In this week’s news pages, we document just some of the litter blackspots that readers have brought to our attention and, no doubt, there are countless others throughout the West Cork region and beyond that are similarly blighted by the problem. Illegal dumping seems to happen in more remote areas where there is less chance of those carrying out such odious deeds being caught in the act and areas that suffer most are often the very scenic ones, including some beaches.
As well as damaging the environment that people live in, litter louts are spoiling the countryside for tourists also. Apart from it reflecting badly on us as a people, such indiscriminate dumping has the potential to damage our tourism industry, which has been one of the shining lights of our economic recovery with one in every three new jobs created being in that sector.

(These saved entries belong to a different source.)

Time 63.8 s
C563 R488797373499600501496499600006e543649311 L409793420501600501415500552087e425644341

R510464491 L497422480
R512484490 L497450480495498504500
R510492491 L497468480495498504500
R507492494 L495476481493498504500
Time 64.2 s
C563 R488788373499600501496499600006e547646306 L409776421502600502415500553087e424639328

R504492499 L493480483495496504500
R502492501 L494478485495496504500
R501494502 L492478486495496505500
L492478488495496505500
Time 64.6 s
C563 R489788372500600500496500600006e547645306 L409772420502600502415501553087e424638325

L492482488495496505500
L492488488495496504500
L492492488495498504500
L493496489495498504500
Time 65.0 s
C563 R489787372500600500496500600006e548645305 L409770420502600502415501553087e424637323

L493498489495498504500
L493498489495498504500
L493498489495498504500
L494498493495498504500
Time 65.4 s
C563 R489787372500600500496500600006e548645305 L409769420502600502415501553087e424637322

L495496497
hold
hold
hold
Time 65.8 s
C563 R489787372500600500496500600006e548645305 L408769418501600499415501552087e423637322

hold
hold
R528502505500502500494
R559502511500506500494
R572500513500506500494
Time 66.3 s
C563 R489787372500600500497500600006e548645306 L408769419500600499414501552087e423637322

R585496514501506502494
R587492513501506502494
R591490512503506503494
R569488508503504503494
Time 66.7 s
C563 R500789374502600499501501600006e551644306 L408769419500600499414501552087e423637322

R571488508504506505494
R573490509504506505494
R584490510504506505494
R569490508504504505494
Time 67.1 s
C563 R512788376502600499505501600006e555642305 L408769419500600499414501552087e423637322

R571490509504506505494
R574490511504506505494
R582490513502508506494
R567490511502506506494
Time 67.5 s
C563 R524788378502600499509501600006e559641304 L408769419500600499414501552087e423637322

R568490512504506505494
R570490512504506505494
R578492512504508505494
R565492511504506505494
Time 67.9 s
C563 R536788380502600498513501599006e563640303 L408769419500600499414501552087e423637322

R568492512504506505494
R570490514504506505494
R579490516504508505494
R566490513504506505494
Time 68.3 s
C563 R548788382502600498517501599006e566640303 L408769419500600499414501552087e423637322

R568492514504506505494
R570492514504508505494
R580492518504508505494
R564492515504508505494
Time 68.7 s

In our towns and villages, there is great work being carried out by Tidy Towns committees in conjunction with local authorities on keeping them as litter-free as possible. This work will be stepping up now with the launch of the 2015 National Tidy Towns Competition by the Department of the Environment, Heritage and Local Government, sponsored by SuperValu, which will focus the minds of entrants for the next few months and their efforts will provide a welcome positive boost for the environment.
The month of April is when the National Spring Clean, another voluntary initiative for communities to participate in, co-ordinated by An Taisce in association with the Department and local authorities, takes place and the West Cork launch for 2015 took place in Dunmanway last week. In 2014, an estimated 550 tonnes of litter was collected countrywide by volunteers – of which 35% was recycled.
In West Cork, at the end of March, the Kilmeen and Castleventry Community Development Association organised a ‘meitheal’ of local people to do a litter clean-up around Bealad, which is between Dunmanway and Clonakilty. From this relatively small rural area, these unsung heroes collected a staggering one hundred bags of rubbish which had been strewn around by irresponsible individuals.
On some country roads, especially at weekends, you will see packaging from fast food outlets uncaringly tossed out the windows of vehicles a few miles out of towns after their contents have been consumed. The scale of illegal dumping is quite staggering and not always as noticeable from cars, but get out on a bicycle and you will see, over roadside boundaries, the shocking amount of rubbish – a lot of it big plastic bags full of domestic refuse – that lurks behind them and whose contents are then scattered by scavenging birds and vermin.
Cutting back of hedges by farmers this Spring also helped expose some incidences of roadside dumping of rubbish by unscrupulous people. In the past, when indiscriminately-dumped rubbish was gone through by local authorities, it yielded clues as to the identity of the perpetrators and action was taken against them by way of fines or court appearances, but they now seem to be getting cuter by making greater efforts to conceal their identities, so unless they are actually caught in the act of dumping and reported to the authorities, they can get away with it.
Surely, there is more that local authorities can do to tackle this problem? Covert surveillance, followed by naming and shaming of those caught, should be possible to arrange; the technology is there, but they need to deploy more human resources.
Instead of just reacting by facilitating clean-up initiatives, the authorities need to be a lot more pro-active in tackling the root of the problem by way of a major crackdown on littering and illegal dumping. If they show they are serious about catching and prosecuting perpetrators, it would prove a great deterrent and help curb the incidence of this preventable damage to our environment.